Russia cracks down on personal phones on the frontline

The Russian parliament adopted a law Wednesday hiking the penalty for personal use of internet devices by frontline soldiers fighting in Ukraine.

The law classifies possession of devices that allow military personnel to store or send video, photos or geolocation data on the internet as a grave offense, punishable by up to 15 days detention.

It also forbids the transmission of any information that could be used to identify any Russian troops and their whereabouts.

“The bill is aimed at ensuring the safety of military personnel and units,” Chairman of the State Duma Committee on Defense Andrei Kartapolov told Russian news agency Interfax.

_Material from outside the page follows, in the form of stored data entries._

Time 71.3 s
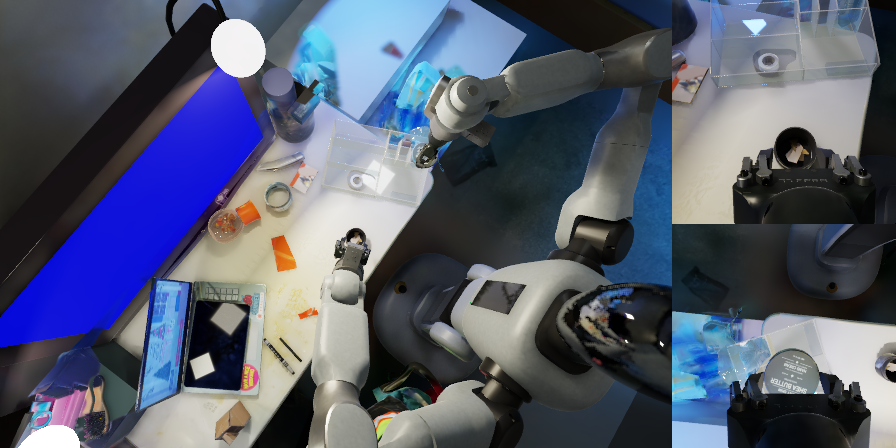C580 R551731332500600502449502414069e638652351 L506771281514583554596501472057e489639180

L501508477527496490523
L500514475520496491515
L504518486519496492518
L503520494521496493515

The new law follows reports that the Russian army is experiencing record losses on the frontline, with the United Kingdom’s defense ministry estimating that the casualty rate will exceed 1,000 soldiers each day over July and August.

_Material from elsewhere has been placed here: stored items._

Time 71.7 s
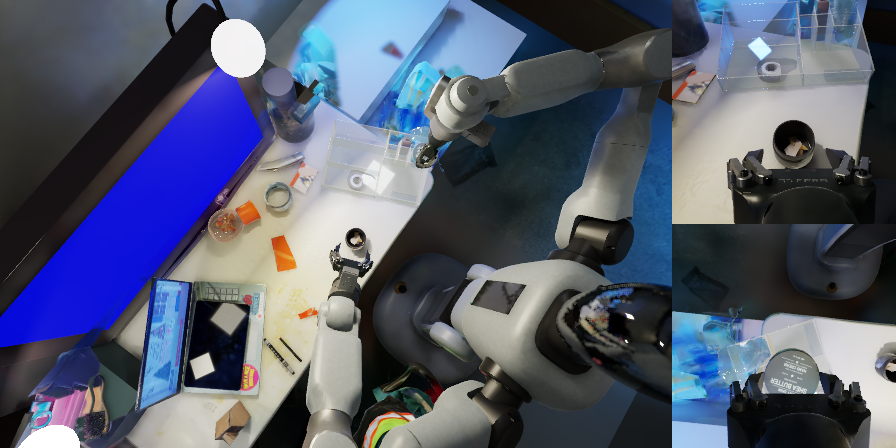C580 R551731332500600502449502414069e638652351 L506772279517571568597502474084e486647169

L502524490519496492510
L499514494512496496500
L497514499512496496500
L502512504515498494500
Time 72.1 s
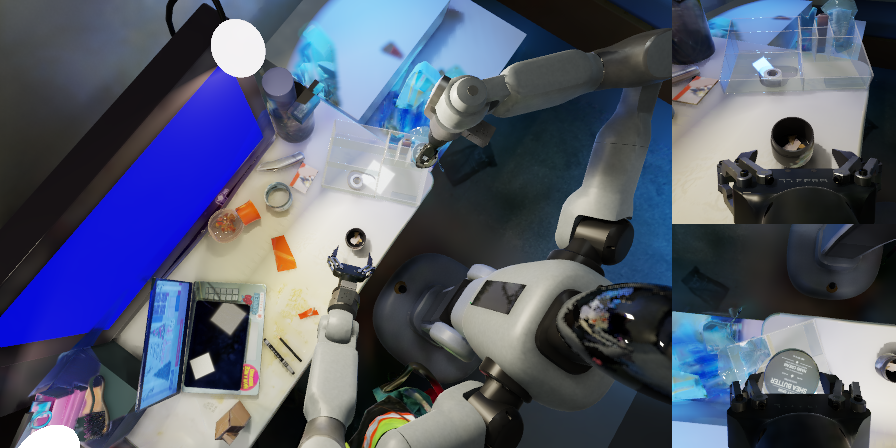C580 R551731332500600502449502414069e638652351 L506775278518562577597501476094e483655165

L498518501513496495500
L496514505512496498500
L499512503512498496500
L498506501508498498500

As losses have mounted, so has domestic pressure from wives and mothers of military personnel for troops to return home. In May, the Kremlin declared the leader of the movement a “foreign agent” following rare protests in central Moscow.

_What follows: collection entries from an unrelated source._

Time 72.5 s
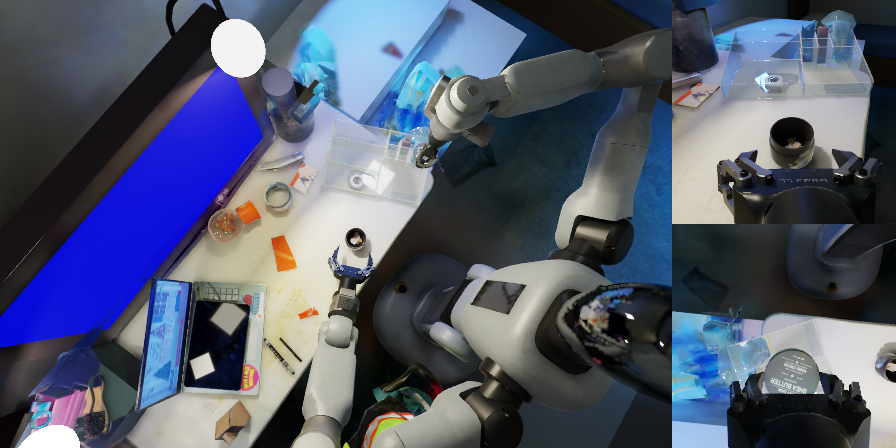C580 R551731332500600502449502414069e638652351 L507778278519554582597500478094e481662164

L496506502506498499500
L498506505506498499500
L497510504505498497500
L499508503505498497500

Open-source investigators are concerned that the new rules could make it harder to identify and document Russian activities on the frontline.

Ukrainian OSINT agency Molfar, which analyzes Russian activities on the battlefield daily, told POLITICO they have observed a decrease in the data published by the Russian military on social media for some time.

“At the beginning of Russia’s full-scale invasion of Ukraine, the situation was radically different, with many posts on social media from the Russian military, who published their locations and other sensitive information,” Maksym Zrazhevskyi, head of research at Molfar said.

“The law is likely further to reduce the amount of this type of data, but the military is not the sole source of information from the battlefield. Valuable data can often be found in civilian social network profiles or even official sources like the Russian Defense Ministry,” he added.

Pro-war bloggers, known as Z-bloggers, were also critical of the move. Russian blogger Yegor Guzenko, also known as the Thirteenth, said in a Telegram post that the entire army relies on internet devices. “But how can office rats understand and know this? Let’s let these scumbags of the Duma go to war themselves,” he wrote.

Dva Mayora, another pro-war blogger, slammed the move as an showing an outdated understanding of modern mobilization.

“They decided that a soldier should fight without thinking about his family, and the family of a mobilized person should, like the family of a soldier in WWII or the family of a Cossack, be proud that a man was mobilized,” the blogger, who has over 700,000 followers, wrote on Telegram.

The new law also prohibits transferring information about citizens called up for military training, as well as those discharged from the army, and members of their families.